Last night at the second of two US presidential debates, Donald Trump brought up something that baffled even those who often seem to have an excuse for the president’s colorful (and often quite inaccurate) commentary. Not the border wall, not refugees. Windows! No, not the operating system– the things in your house. Joe Biden wants to take away your windows! He wants to take away your windows and replace them with tiny windows!
It’s unclear where this comes from. At face value, it’s just another entry in a long canon of increasingly outlandish claims by the right wing– that the left wants to eliminate fossil fuels overnight, for example, ban hamburgers, or force teenaged girls to get taxpayer-funded late-term abortions from vending machines on every street corner. You know, the usual madness.
…those windows, tho
It is that time of year, though, when we’re thinking about our utility bills creeping up. So what’s the story with windows?
There is a joke in the Passive House scene that the most energy efficient building is just a box with no windows in it. It’s also not really a joke, because it’s true. (Germans invented the Passive House standard. Their building engineering is so good that we can’t hold their sense of humor against them). This is because, in building energy terms, windows are essentially gaping holes in the building envelope. (The envelope is the theoretical and physical assembly of boundaries holding conditioned air inside the building– and keeping water and UV rays out). Of course, no one wants to build buildings without windows. Those low-ceiling’d, small window’d, vinyl-sided houses in the burbs are already bad enough.
So, just how bad are windows? Should we care?

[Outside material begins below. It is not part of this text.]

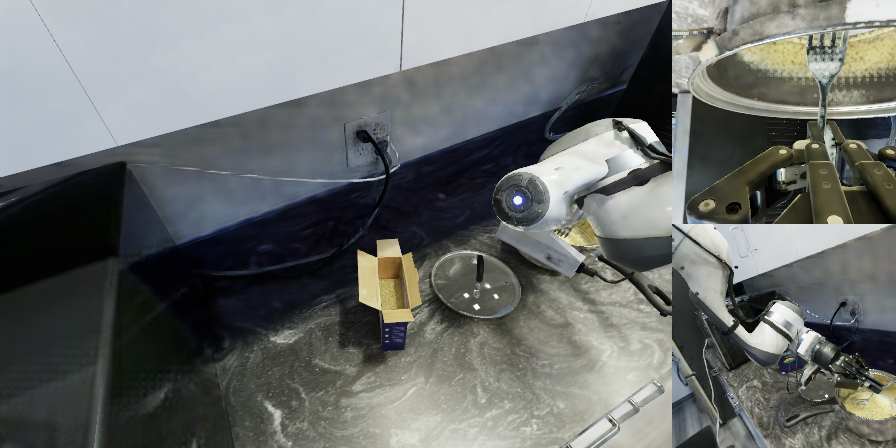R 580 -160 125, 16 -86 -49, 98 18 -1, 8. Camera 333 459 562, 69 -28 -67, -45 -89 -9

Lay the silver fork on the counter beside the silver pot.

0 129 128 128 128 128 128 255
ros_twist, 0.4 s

Well, yeah, they’re pretty bad. Compare this: a poorly built house in a jurisdiction that doesn’t follow the state-mandated building code (like Detroit) will have walls with an R-value of around R-10. R-13 batts might be used. But they’re probably going to be installed poorly. And, averaged over the rest of the wall assembly, that R-13 might come down to R-10. New code prescribes more like R-20 for walls. Windows, on the other hand? They’re like an R-3. Sure, you can get triple-glazed or quadruple-glazed windows– units that have four insulating layers. They’ll cost you a pretty penny.
And, experts generally agree, they’re not worth it.
“Unless there’s a mechanical reason why you want to replace the windows– for the sake of operation, let’s say, or to get rid of drafts- the return on investment from energy alone just isn’t there,” says Kevin McNeely, veteran energy consultant and Handbuilt co-conspirator. “It’s usually like a two hundred year payback.”
R-value of a properly designed roof is far higher than walls. Think R-49 or R-60. In the immortal words of Bill Rozendaal, slumlord extraordinaire of Grinnell, Iowa: “Well, heat does tend to rise.” So it does, sweet William. Adding just 10 square feet of skylight to a 200 square foot room with an R-49 ceiling will lower the mean R-value by about 5%. And so on and so forth.
But there’s hope!
This doesn’t mean you should replace all of your windows, by any means. Don’t despair. Unless your windows are severely deteriorated, replacement isn’t worth it. Window restoration fanatics, the Detroit Lions fans of the historic preservation world– desperate to convince you of the value of something they only believe in an aspirational sense- will argue that it’s not only vital, but also cheaper to restore old windows. This usually doesn’t prove to be the case. (10 severely deteriorated windows in our 1895 house we were looking to get replaced. We got a price for about $16,000– nearly double the replacement cost. It was going to take about three times longer than the timeline for ordering custom-manufactured new ones. But I digress).
In the mean time, don’t believe the conspiracy theory. Architects love glazing every damn thing, and they won’t stop. A massive building that’s 85% glass? Why not shoot for 90%? Green New Deal or not, architects are never going to give up their love for frankly excessive glazing. Of course, this just means we’ll have to get better technology to build windows. Vacuum insulated glass, for example, is not a new concept. But it’s only recently seeing more commercial adoption, as manufacturing techniques become more sophisticated.
Beyond new technology for manufacturing windows: increasing reliance on windows as vehicles for solar heat gain, heating thermal mass, and providing sunlight and fresh air are concepts older than architecture itself. But they’ve only received relatively recent attention in the high-performance building space, where flashy, hi-tech solutions often eclipse, well, common sense.
We’re getting there, though. Sorry, though, Mr. Trump– there will still be windows in the future. Remember to vote in a couple of weeks– for the future of our country and for fenestration.